Can endpoint detection and response tools stop agentic ransomware on their own?
Not reliably. Agentic ransomware is specifically built to work around EDR weaknesses — JadePuffer changed its behavior based on which EDR product it detected, and VoltSerpent can disable certain EDR kernel drivers outright. Meaningful protection against this threat class requires layering EDR together with network segmentation, deception technology, and behavioral analytics rather than leaning on any single tool.
Should an organization pay the ransom if hit by agentic ransomware?
Law enforcement, including the FBI, consistently advises against it, and the last six months of incident data backs that up. Payment funds further development of these tools, doesn’t guarantee data recovery, and doesn’t prevent repeat targeting.
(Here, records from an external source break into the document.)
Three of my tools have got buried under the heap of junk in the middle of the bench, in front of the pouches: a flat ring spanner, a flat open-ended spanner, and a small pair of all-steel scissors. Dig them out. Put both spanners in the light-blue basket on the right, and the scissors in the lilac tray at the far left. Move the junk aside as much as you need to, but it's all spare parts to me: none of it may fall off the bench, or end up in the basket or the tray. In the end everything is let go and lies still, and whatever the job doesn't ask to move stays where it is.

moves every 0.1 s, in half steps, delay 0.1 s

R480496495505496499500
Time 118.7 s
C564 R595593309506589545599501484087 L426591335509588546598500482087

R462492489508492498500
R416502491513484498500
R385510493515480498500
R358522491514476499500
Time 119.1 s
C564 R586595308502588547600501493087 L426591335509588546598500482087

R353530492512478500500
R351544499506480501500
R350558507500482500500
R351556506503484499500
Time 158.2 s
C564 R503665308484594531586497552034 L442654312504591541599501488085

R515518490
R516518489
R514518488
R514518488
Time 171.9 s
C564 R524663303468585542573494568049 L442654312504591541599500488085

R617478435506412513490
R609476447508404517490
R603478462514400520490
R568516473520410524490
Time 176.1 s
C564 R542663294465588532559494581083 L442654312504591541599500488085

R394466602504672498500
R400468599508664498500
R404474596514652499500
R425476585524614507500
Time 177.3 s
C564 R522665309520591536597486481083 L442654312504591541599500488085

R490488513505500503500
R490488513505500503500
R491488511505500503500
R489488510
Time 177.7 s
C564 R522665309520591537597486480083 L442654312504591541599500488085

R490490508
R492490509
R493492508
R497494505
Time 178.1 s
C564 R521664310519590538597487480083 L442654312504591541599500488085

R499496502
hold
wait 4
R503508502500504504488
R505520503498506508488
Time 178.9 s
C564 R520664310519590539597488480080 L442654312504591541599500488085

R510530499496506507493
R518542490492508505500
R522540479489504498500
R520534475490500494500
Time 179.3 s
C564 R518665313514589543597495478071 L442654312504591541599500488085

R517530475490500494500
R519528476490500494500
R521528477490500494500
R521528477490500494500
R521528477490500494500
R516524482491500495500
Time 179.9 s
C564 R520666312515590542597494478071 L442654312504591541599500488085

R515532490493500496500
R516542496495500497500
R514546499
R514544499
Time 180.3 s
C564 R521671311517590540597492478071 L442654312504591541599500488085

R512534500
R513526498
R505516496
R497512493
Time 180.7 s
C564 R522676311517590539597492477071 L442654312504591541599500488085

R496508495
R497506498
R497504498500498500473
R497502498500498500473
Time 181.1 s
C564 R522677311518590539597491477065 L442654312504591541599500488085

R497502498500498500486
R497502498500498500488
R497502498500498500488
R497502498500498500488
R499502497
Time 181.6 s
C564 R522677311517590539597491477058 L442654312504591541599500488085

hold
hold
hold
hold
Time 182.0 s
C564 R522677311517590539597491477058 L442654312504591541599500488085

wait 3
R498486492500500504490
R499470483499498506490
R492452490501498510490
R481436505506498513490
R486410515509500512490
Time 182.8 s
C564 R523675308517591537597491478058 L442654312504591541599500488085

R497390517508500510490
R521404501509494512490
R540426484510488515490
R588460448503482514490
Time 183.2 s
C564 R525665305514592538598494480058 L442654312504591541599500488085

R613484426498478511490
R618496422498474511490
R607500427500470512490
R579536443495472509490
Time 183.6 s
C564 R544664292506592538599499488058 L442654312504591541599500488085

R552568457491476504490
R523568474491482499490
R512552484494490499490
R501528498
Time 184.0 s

Some organizations that paid OnyxHarvest’s demands still had their stolen data leaked afterward. Prevention and tested backups matter far more than any decision made mid-incident.
Which industries face the highest risk from agentic ransomware right now?
JadePuffer initially concentrated on manufacturing and healthcare. Six months later, the target list has expanded deliberately into financial services, higher education, government contractors, and cloud-native SaaS companies. Small and mid-market organizations face particular risk, since they often lack dedicated security operations teams and tend to run flatter, less-segmented networks — precisely the conditions agentic ransomware is built to exploit.